Personnellement, il y a beaucoup de problèmes que j'ai étudiés pendant longtemps, sur lesquels je n'ai pas pu faire de progrès, même en revisitant le problème plusieurs années plus tard - par exemple la forme détaillée de feuilles de papier froissées ou les taches d'encre sur un papier buvard ou entre deux feuilles de papier, comme dans le test de Rorschach. Ces exemples semblent triviaux, mais en réalité, il est extrêmement difficile de faire des prédictions précises. Il y a tellement de problèmes pour lesquels je me suis retrouvé dans une impasse. Même si, dans ces cas-là, je perdais l'espoir d'obtenir un résultat, je ne m'affligeais pas non plus parce que je travaillais toujours sur plusieurs problèmes en même temps, donc au moins quelque chose allait bien. Bien sûr, dans de nombreux cas, la déception a été amère, mais il reste sans cesse l'espoir que quelqu'un d'autre sera capable de progresser, en s'appuyant sur de nouvelles idées.

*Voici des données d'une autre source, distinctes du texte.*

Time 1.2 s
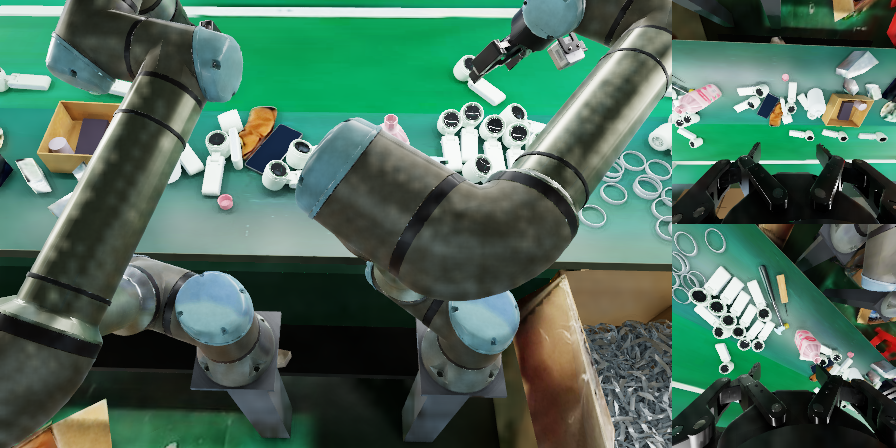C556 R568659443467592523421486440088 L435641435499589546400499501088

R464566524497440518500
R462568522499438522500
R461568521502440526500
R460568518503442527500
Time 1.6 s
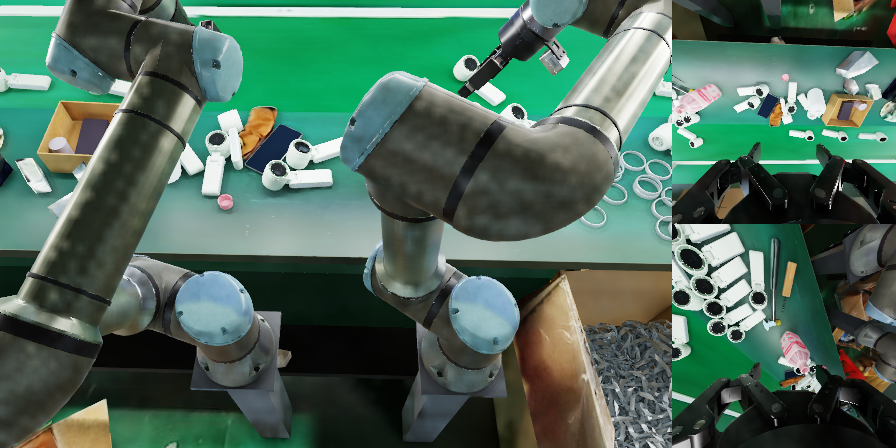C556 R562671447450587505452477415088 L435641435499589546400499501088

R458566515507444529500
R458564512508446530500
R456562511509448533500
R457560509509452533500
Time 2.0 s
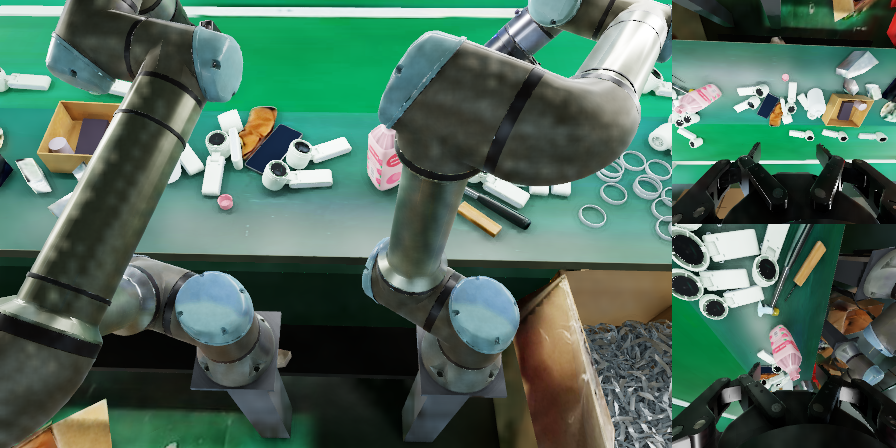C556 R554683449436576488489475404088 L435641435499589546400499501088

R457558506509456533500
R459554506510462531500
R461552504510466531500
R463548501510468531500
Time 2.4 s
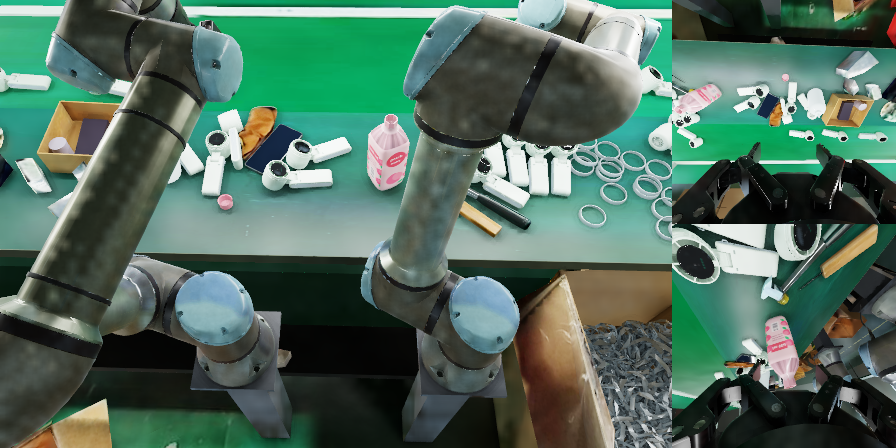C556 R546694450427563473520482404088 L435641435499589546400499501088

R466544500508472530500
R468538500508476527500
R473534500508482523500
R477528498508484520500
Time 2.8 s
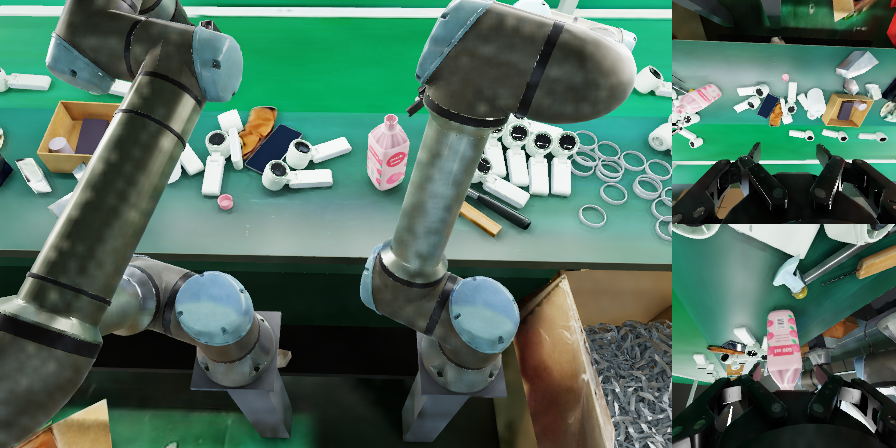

[Gouverner] c'est comme conduire de nuit : la science, ce sont les phares, mais la responsabilité de ne pas sortir de la route incombe ensuite au conducteur, qui doit aussi tenir compte du fait que les phares ont une portée limitée.
Comment garder l'espoir face à la situation climatique actuelle ?La situation climatique actuelle offre peu d'espoir. Depuis des décennies, la science nous avertit que le comportement humain jette les bases d'une hausse spectaculaire de la température de notre planète. Malheureusement, les mesures prises par les gouvernements n'ont pas été à la hauteur de ce défi et les résultats obtenus jusqu'à présent ont été extrêmement modestes. Notre génération doit parcourir une route pleine de dangers. C'est comme conduire de nuit : la science, ce sont les phares, mais la responsabilité de ne pas sortir de la route incombe ensuite au conducteur, qui doit aussi tenir compte du fait que les phares ont une portée limitée. En effet, les scientifiques ne savent pas tout. C'est un travail laborieux, au cours duquel les connaissances s'accumulent les unes après les autres et les poches d'incertitude sont lentement éliminées. La science fait des prédictions honnêtes sur lesquelles un consensus scientifique se forme lentement.
Nous avons également besoin d'investissements scientifiques : nous devons être en mesure de développer de nouvelles technologies pour conserver l'énergie, des technologies non polluantes basées sur des ressources renouvelables. Réussir à enrayer le changement climatique exige un effort monstrueux de la part de tous : le coût est colossal, non seulement financier mais aussi social, avec des changements qui affectent nos vies. Mais il n'est pas facile de trouver un consensus social. Le seul espoir réside dans les nouvelles générations, ce sont elles qui verront l'avenir, qui doivent agir et mettre ces questions au premier plan.